LA AGENDA LOCAL 21 DE CALVIÀ EN LAS ISLAS BALEARES

Fernando PRATS PALAZUELO

Résumé

Avec plus de 150.000 lits et 50.000 habitants, Calvià, dans l’île de Majorque, est une des stations les plus importantes du littoral méditerranéen. Son développement touristique a commencé avec le début du tourisme international en Espagne dans les années soixante. Ensuite, et particulièrement pendant les années 1960-1980, le modèle de développement touristique a été basé sur le court terme, avec une urbanisation illimitée, qui n’était pas en harmonie avec les conditions locales, et une exploitation ne respectant pas les ressources naturelles exceptionnelles, mais fragiles. Avec pour conséquence de tout ceci, une pression humaine qui s’est multipliée par cent, dépassant la capacité de charge de ce littoral.

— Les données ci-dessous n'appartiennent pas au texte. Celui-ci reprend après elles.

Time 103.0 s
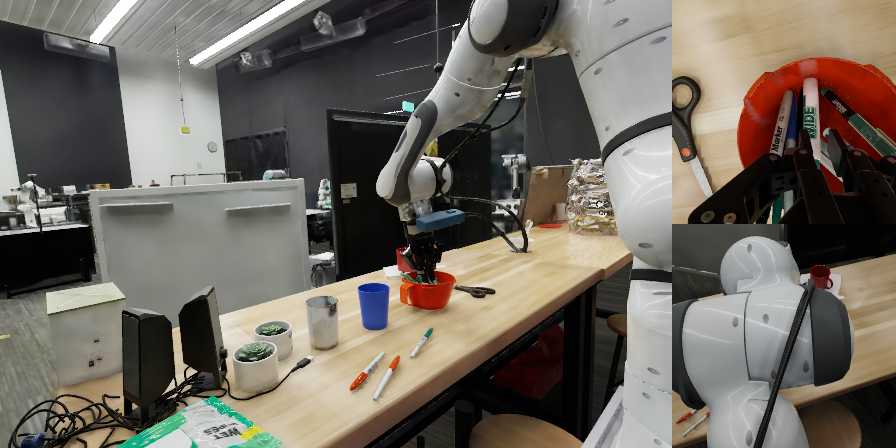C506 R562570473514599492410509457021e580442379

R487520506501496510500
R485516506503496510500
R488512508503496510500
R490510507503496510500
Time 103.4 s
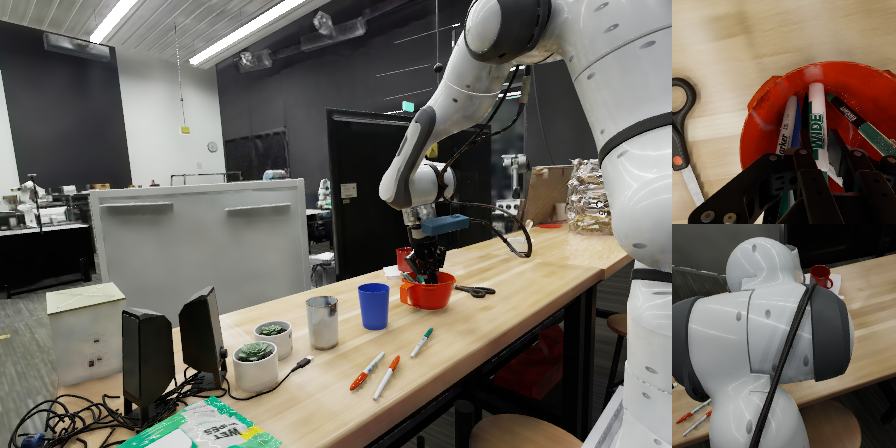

Initiés au cours des années 90, en collaboration avec le ministère du Commerce et du Tourisme, et le conseil municipal, conscients de l’inadaptation du modèle de croissance touristique illimité, dans un premier temps un Plan d’Excellence et en 1995 un Agenda local 21 ont été conçus suivant les orientations du Sommet de Rio et du 5ème Programme de l’Union Européenne. En 1997, a été approuvé et mis en pratique un plan d’actions avec 10 lignes d’actions et 40 initiatives concrètes. Un observatoire du développement durable et de la qualité de vie locale a évalué le travail réalisé pendant la période 1997-2000.

Ainsi, une méthode a été mise en œuvre : la conception de Calvià comme un système local intégré a été élaborée ; dans cette perspective, une représentation du système local de Calvià, basée sur 6 domaines thématiques clés, 27 champs de référence et plus de 750 indicateurs a permis de réaliser une analyse complète de la situation actuelle et d’établir les scenarii possibles du futur.

Resumen

El desarrollo turístico de Calvià, en la isla de Mallorca, comenzó con el principio del turismo internacional en España en los años sesenta. A continuación, y especialmente durante los años 1960-1980, el modelo de desarrollo turístico se basó en el corto plazo, con una urbanización ilimitada, que no estaba en armonía con las condiciones locales, y una explotación que no respeta los recursos naturales excepcionales, pero frágiles.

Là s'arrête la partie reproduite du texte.